Another implementation concerns the reflection of light from the dashboard or objects on the dashboard. The reflection from an object on the dashboard may reflect from a window and form an image that is a distraction to drivers or passengers in the vehicle. By adding a polarizing layer between the object and the window, the polarization of the reflection from the object is converted from natural polarization to p-polarization. This reduces the reflection from the window and solves the problem of the distracting image. The object may reflect light primarily in all directions (diffuse reflection), or it may reflect light primarily in one direction with the angle of incidence equal to the angle of reflection (specular reflection).
In the example of FIG. 8, vehicle 800 has viewer 802, dashboard 804, surface 806, window 812, perpendicular 818, and incident angle 820. The bold arrows show light rays that form images. Outside light 808 passes through window 812, diffusely reflects from surface 806, and forms directly reflected light 816. Outside light 808 also diffusely reflects from surface 806, forms indirectly reflected light 810 which impinges on window 812 at incident angle 820 (measured from perpendicular 818, specularly reflects from window 812 and forms window reflected light 814. Both directly reflected light 816 and window reflected light 814 form images visible to viewer 802. Viewer 802 may be a driver or a passenger in vehicle 800. Window reflected light 814 forms an image of the reflected light from surface 806 in the window. The image of surface 806 is undesirable because it is superimposed on and interferes with the view's image of the surrounding environment.
In the example of FIG. 9, outside light 908 passes through window 904, passes through polarizing layer 902, impinges on surface 900, specularly reflects from surface 900, forms light 914, and forms an image visible to viewer 906. Another ray of outside light 910 (propagating in a different direction than the direction of outside light 908) passes through window 904, passes through polarizing layer 902, specularly reflects from surface 900, forms light 912, impinges on window 904 at incident angle 924 (measured from perpendicular 922), and specularly reflects from window 904 to form weak light 916 (as explained later) that does not form an image visible to viewer 906.
In FIG. 9, strong light rays are shown with bold lines and weak light rays are shown with dotted lines. There are two polarization states shown: p-polarization is shown by a short arrow perpendicular to the direction of light propagation. S-polarization is shown by a dot at the base of the p-polarization arrow signifying polarization in a direction perpendicular to the plane of the page. These polarization states are defined with respect to the reflection plane for window 904. The reflection plane is defined at the plane that includes both the incident light ray and the reflected light ray. In this example, the reflection plane for window 904 is the same as the reflection plane for surface 900. Outside light 908 and outside light 910 have natural polarization which is signified by having both a p-polarization arrow and an s-polarization dot.
In general, a polarizing layer has a polarization axis which is defined to be the axis in the same plane as the polarizing layer which is parallel to the direction of the polarizing layer that passes p-polarized light.
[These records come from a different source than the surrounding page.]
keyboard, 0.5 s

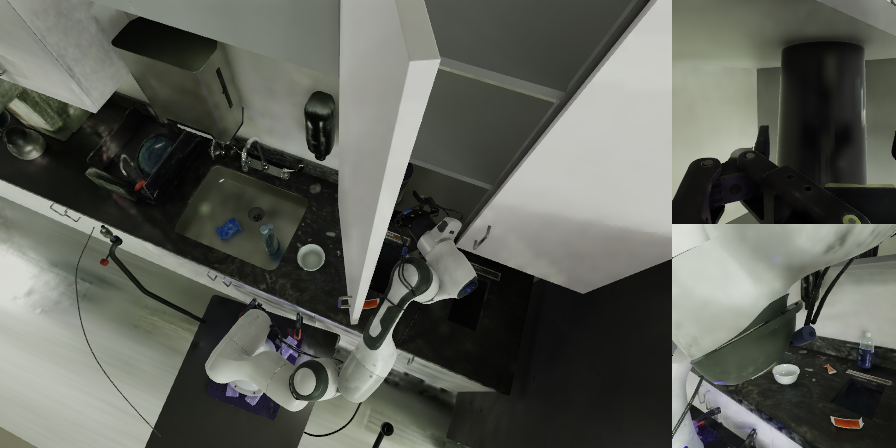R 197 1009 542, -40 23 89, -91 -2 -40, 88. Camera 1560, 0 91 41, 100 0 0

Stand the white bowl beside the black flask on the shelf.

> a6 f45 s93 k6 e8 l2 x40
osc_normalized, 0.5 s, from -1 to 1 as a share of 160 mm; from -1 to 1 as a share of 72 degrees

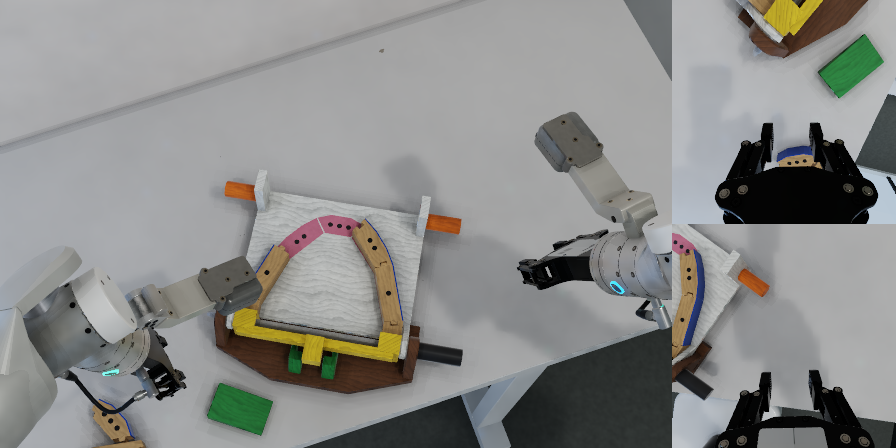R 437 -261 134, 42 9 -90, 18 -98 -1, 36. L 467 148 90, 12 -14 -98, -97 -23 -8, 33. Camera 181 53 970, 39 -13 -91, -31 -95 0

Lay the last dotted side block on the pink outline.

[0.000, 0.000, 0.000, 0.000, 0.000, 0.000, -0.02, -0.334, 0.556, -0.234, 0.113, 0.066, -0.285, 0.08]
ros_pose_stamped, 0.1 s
In FIG. 9, polarizing layer 902 is rotated so that the polarization axis is in the same plane as the p-polarization arrow. With this orientation, polarizing layer 902 will transmit p-polarization and absorb s-polarization. In other words, the polarizing axis of polarizing layer 902 is substantially parallel to the viewing direction through the vehicle window.
Outside light 908 with natural polarization passes through polarizing layer 902, and becomes p-polarized light 914. With polarizing layer 902, the image of surface 900 is about 50% weaker in brightness than what it would be without polarizing layer 902.
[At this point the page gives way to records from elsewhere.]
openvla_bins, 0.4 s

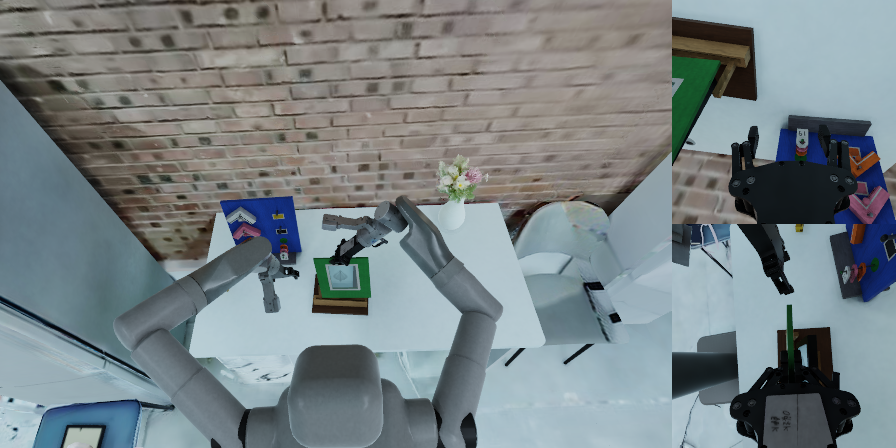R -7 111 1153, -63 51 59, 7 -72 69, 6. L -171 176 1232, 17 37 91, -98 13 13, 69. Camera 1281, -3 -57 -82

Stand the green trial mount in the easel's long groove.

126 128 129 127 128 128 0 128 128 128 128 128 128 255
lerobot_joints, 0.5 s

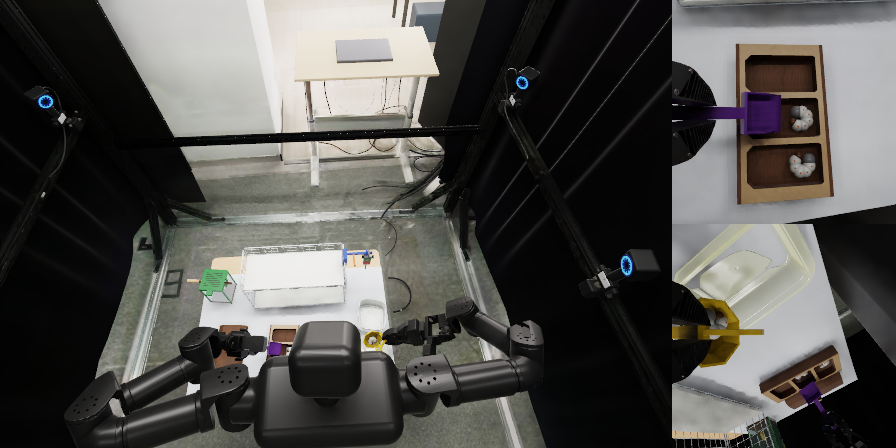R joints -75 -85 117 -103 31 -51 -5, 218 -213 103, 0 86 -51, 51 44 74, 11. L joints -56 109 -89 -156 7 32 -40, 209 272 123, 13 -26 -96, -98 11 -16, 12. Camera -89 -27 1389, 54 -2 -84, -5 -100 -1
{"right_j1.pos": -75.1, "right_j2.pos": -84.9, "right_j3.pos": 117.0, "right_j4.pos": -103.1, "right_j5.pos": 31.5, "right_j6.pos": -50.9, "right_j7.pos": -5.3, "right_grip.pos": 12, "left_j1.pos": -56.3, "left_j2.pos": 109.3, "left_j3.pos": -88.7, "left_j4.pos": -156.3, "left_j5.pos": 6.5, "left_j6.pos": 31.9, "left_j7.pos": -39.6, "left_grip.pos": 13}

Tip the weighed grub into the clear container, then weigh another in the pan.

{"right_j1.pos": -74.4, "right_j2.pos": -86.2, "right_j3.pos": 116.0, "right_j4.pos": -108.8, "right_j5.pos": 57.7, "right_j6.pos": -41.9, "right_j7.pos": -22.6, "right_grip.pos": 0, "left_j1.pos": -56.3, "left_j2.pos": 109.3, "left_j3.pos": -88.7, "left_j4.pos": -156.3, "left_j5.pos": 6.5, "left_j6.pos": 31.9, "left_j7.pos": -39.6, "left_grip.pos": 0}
Outside light 910 with natural polarization passes through polarizing layer 902, and becomes p-polarized light 912. As shown in FIG. 2B, the reflection of p-polarized light 916 from window 904 is at an intensity less than or equal to approximately 4% for incident angles less than roughly 70 degrees. Incident angles near 60 degrees are typical for the dashboard and front windshield geometries of many automobiles. The weak light 916 forms an image that is much reduced in brightness relative to the image that forms without polarizing layer 902.
In the example of FIG. 10A, polarizing layer 930 covers surface 940. Polarizing layer 930 includes protective layers 950 and stretched, dyed plastic layer 960. Protective layers 950 may be made of cellulose triacetate. Stretched, dyed plastic layer 960 may be made of polyvinyl acetate. Optional antireflection coating 970 may be added to reduce the reflection from the top of layer 930.
In the example of FIG. 10B, polarizing layer 990 covers surface 940. Polarizing layer 990 is a polarizing coating. The polarizing coating may be a liquid crystal material applied with a wet roller process. Optional antireflection coating 970 may be added to reduce the reflection from the top of layer 990.
In FIGS. 10A and 10B, the polarizing layer forms an optical filter that transmits one state of polarization and absorbs another state of polarization. Polarizing layer 930 or 990 may be attached to surface 940 by laminating to surface 940. Alternatively, polarizing layer 930 or 990 may be attached to surface 940 by pressure sensitive adhesive, UV-cure adhesive, or other attachment methods. Polarizing layer 930 or 990 may be placed in front of surface 940 without making an attachment. Surface 940 may be the dashboard itself, or may be a design feature on the dashboard. Design features are surfaces that have distinctive colorings or textures that highlight specific areas for ornamentation purposes such as a speaker bezel or a logo.
The vehicle may be an automobile, airplane, ship, or other vehicle that has a window. Any transparent or translucent surface may be considered a window. Windows may include windshields, and sunroofs. The windows may be located at the front, rear, sides, or other areas of the vehicle. In the case of an automobile, the front window is generally located close to and above the dashboard and the rear window is generally located close to and above the rear package shelf. The design feature may be on the dashboard, on the rear package shelf, or in another area of the vehicle.
Other implementations are within the scope of the claims. For example, the retarding film may be included in the LCD screen as part of the manufacturing process. A display based on liquid crystal on silicon (LCOS) or other technology could be used.